To convert decimals into fractions, you need to understand the place value of the digits in the decimal number. Consider the decimal 0.15. The "1" is in the tenths place, and the "5" is in the hundredths place. Therefore, 0.15 is equivalent to 15 hundredths, or \(\frac{15}{100}\). This process is straightforward for any decimal:

• Identify the last digit's place value. In 0.15, it's the hundredths place.
• Write the decimal as a fraction. Here, 0.15 becomes \(\frac{15}{100}\).
• If needed, simplify the fraction, which we'll discuss in the next section.

By converting a decimal to a fraction, you make it easier to perform operations such as multiplication and division, especially when dealing with whole numbers.

Simplifying fractions means reducing them to their simplest form. This is done by finding the greatest common divisor (GCD) of the numerator and the denominator. Looking at \(\frac{15}{100}\), both 15 and 100 can be divided by 5, the GCD:

• Divide 15 by 5 to get 3.
• Divide 100 by 5 to get 20.

So \(\frac{15}{100}\) simplifies to \(\frac{3}{20}\). Simplified fractions are easier to work with and understand. Always check to see if both numerator and denominator can be reduced further by exploring their divisors. This simplification helps not just in calculations but also in understanding proportions and comparing fractions easily.

An improper fraction has a numerator larger than its denominator, indicating that the value of the fraction is greater than one. For example, \(\frac{189}{20}\) from our multiplication result is an improper fraction because 189 (numerator) is larger than 20 (denominator).

Improper fractions are handled differently:

• They can be left as they are for certain calculations or when needing exact values.
• Often, they are converted to mixed numbers to better represent their value, especially when used in real-world contexts or additional operations.

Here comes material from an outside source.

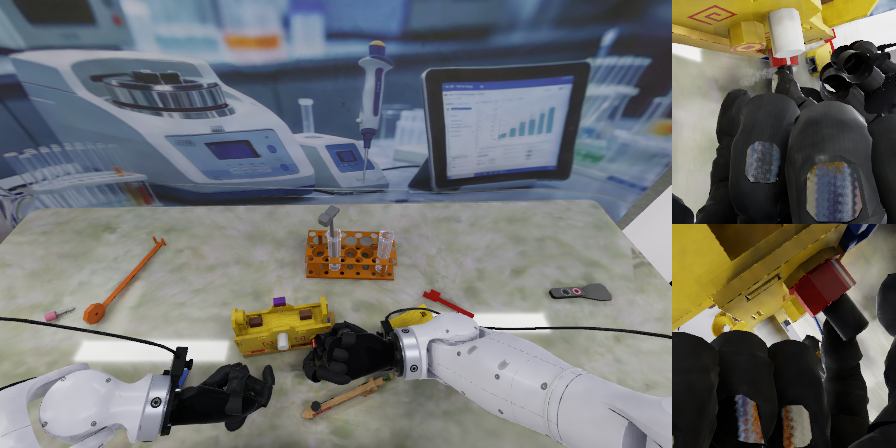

Understanding improper fractions is important as they frequently appear in results, especially after multiplying fractions by whole numbers.

When you have an improper fraction like \(\frac{189}{20}\), it's often converted to a mixed number because mixed numbers provide a clearer understanding of size and value. To convert an improper fraction to a mixed number:

• Perform division on the numerator by the denominator. Divide 189 by 20.
• The quotient, 9, is the whole number portion.
• The remainder, 9, becomes the numerator of the fractional part, resulting in \(9\frac{9}{20}\). The denominator remains 20.

Mixed numbers make it easy to visualize and interpret the quantity, combining whole numbers with fractional elements. For instance, 9\(\frac{9}{20}\) tells us the value is 9 and almost half of another whole, giving a more intuitive sense of scale.